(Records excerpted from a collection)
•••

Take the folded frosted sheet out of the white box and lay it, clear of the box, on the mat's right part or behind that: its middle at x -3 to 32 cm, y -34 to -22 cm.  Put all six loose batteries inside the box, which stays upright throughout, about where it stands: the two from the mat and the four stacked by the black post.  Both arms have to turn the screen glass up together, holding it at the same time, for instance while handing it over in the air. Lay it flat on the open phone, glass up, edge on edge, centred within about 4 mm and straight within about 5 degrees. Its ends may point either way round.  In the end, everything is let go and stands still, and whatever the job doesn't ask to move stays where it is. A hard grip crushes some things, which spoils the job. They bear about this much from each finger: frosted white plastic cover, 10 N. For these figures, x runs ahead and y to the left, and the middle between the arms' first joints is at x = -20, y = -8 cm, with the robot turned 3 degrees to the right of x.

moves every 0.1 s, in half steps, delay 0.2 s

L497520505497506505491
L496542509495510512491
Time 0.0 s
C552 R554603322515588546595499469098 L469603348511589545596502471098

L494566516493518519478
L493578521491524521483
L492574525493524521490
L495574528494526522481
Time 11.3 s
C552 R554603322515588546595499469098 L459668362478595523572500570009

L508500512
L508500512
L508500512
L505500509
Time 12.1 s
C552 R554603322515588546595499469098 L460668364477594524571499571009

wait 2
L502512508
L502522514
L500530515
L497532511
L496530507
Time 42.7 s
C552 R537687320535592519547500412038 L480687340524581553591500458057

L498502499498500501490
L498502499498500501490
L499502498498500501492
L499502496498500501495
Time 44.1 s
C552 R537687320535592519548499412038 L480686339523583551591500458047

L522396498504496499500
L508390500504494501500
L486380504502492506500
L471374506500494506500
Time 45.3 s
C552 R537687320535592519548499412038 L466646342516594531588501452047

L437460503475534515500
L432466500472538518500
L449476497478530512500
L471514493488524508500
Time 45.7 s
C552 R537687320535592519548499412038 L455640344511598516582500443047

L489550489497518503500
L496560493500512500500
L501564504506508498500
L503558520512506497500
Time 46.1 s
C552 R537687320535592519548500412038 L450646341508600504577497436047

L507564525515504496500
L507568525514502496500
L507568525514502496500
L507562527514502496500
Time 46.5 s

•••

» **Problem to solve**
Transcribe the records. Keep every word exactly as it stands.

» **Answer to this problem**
Take the folded frosted sheet out of the white box and lay it, clear of the box, on the mat's right part or behind that: its middle at x -3 to 32 cm, y -34 to -22 cm.  Put all six loose batteries inside the box, which stays upright throughout, about where it stands: the two from the mat and the four stacked by the black post.  Both arms have to turn the screen glass up together, holding it at the same time, for instance while handing it over in the air. Lay it flat on the open phone, glass up, edge on edge, centred within about 4 mm and straight within about 5 degrees. Its ends may point either way round.  In the end, everything is let go and stands still, and whatever the job doesn't ask to move stays where it is. A hard grip crushes some things, which spoils the job. They bear about this much from each finger: frosted white plastic cover, 10 N. For these figures, x runs ahead and y to the left, and the middle between the arms' first joints is at x = -20, y = -8 cm, with the robot turned 3 degrees to the right of x.

moves every 0.1 s, in half steps, delay 0.2 s

L497520505497506505491
L496542509495510512491
Time 0.0 s
C552 R554603322515588546595499469098 L469603348511589545596502471098

L494566516493518519478
L493578521491524521483
L492574525493524521490
L495574528494526522481
Time 11.3 s
C552 R554603322515588546595499469098 L459668362478595523572500570009

L508500512
L508500512
L508500512
L505500509
Time 12.1 s
C552 R554603322515588546595499469098 L460668364477594524571499571009

wait 2
L502512508
L502522514
L500530515
L497532511
L496530507
Time 42.7 s
C552 R537687320535592519547500412038 L480687340524581553591500458057

L498502499498500501490
L498502499498500501490
L499502498498500501492
L499502496498500501495
Time 44.1 s
C552 R537687320535592519548499412038 L480686339523583551591500458047

L522396498504496499500
L508390500504494501500
L486380504502492506500
L471374506500494506500
Time 45.3 s
C552 R537687320535592519548499412038 L466646342516594531588501452047

L437460503475534515500
L432466500472538518500
L449476497478530512500
L471514493488524508500
Time 45.7 s
C552 R537687320535592519548499412038 L455640344511598516582500443047

L489550489497518503500
L496560493500512500500
L501564504506508498500
L503558520512506497500
Time 46.1 s
C552 R537687320535592519548500412038 L450646341508600504577497436047

L507564525515504496500
L507568525514502496500
L507568525514502496500
L507562527514502496500
Time 46.5 s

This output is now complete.